Needless to say, Ohio State’s eight do not much resemble that Duke team’s eight, which included a trio of top-15 recruits, a veteran core, and two future NBA point guards. In terms of sheer offensive production, Tate is the only player that’s displayed the ability to go for double-digits on a nightly basis. Guard Kam Williams’s decision to return to school and forward Keita Bates-Diop’s recent return from a stress fracture in his left leg that caused him to miss the entirety of conference play last year are welcome signs, as both Williams and Bates-Diop averaged more than nine points last season and should see that bumped a bit this year. Still, this means the Buckeyes offense will largely rely on the production of a streaky, off-the-bench three-point shooter and two talented-but-recently-hurt players, meaning the margin for error, and injury, will be slim the entire season for the leading trio.
In the past, coaches have responded to shortened benches by dialing back the number of contact practices scheduled during the regular season. The issue with this method is that the Buckeyes will need to simultaneously develop and depend on a pair of freshmen who, in an ideal world, the team would spend more time developing than depending on. With the transfer pool sucked dry and the majority of good class of 2017 commits signed elsewhere, the Buckeyes will turn to Young and fellow rookie Kaleb Wesson to pick up any slack. Regardless of their actual readiness, Young and Wesson (who joins his older brother and fellow Buckeyes post player, Aaron Wesson, on the team) will be expected to provide relief minutes from the outset of the season.
Holtmann said recently that while he recognizes the Buckeyes will be short-handed this season, he would rather go into the 2018 season with the team he inherited and build out from there rather than “reach” for players simply to fill roster spots. This approach makes sense as long as Ohio State administrators and fans can clench their jaws and eat another season of NIT-or-worse results. By not adding players of questionable quality for the sake of padding out the back end of the roster, Holtmann keeps future spots open for players he actually wants to recruit come this fall and next spring. As Holtmann himself remarked:
“We certainly don’t want to compromise on them being what we feel like are Ohio State guys, and we don’t want to compromise on talent or ability,” Holtmann said. “That handicaps you in the future. Because of that, I don’t know that we’ll add another one.”

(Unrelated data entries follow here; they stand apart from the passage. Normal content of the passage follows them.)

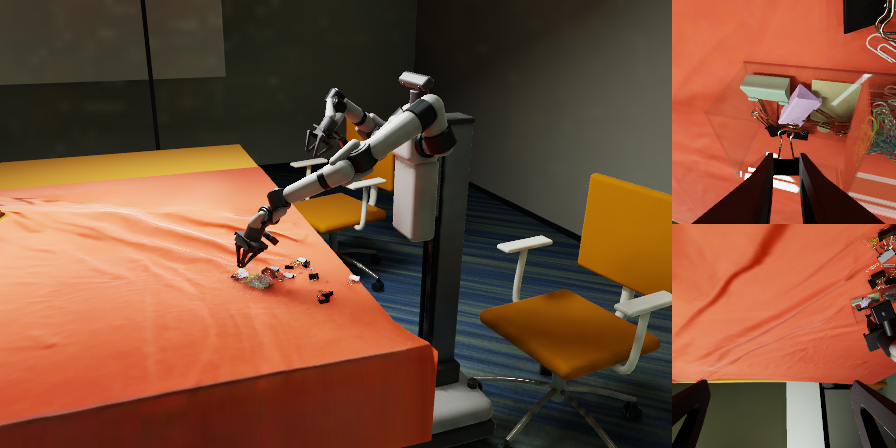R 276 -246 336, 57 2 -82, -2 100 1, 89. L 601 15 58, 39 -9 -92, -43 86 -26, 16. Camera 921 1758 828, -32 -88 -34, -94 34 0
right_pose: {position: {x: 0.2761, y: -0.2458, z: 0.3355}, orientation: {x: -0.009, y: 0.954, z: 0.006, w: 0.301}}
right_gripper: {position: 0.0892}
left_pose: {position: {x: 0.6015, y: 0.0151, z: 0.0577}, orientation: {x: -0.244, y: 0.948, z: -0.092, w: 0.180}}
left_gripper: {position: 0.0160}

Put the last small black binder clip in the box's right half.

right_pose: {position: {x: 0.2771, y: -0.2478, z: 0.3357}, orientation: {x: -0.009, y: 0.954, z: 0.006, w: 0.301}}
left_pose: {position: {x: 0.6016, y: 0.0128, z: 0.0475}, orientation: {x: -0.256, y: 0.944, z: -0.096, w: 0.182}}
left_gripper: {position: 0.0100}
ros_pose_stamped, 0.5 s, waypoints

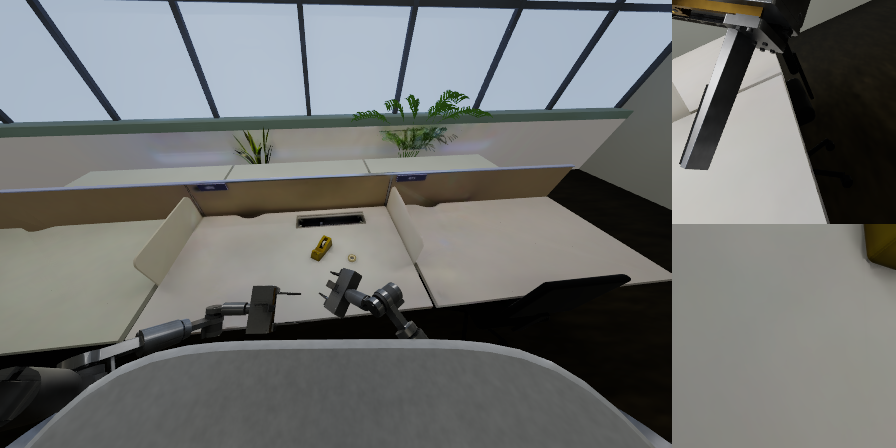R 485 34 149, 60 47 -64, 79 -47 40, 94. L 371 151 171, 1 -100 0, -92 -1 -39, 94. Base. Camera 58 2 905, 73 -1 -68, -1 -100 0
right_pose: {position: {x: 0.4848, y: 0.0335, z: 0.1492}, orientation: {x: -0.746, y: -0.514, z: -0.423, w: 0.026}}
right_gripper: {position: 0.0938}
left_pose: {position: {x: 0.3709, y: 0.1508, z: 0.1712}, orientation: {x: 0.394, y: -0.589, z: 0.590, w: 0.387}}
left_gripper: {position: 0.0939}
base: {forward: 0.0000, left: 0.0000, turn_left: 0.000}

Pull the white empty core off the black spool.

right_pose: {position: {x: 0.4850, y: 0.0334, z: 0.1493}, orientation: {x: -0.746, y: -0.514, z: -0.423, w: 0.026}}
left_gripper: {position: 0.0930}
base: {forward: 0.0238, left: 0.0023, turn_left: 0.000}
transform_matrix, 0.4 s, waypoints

This season seems set up to be a trial by fire for both Holtmann and his young team, as his Ohio State employers practically forfeited any chance of a successful inaugural year by hiring him when they did. Given his resumé—four straight years with 20-plus wins at Gardner-Webb and Butler, plus a history of rapid player development as an assistant—Holtmann was the right hire at the wrong time. If Buckeyes fans can make it through this year, and if Holtmann can erase the sour taste of recent recruiting woes left by his predecessor, Ohio State might actually be worth watching come the 2019 season.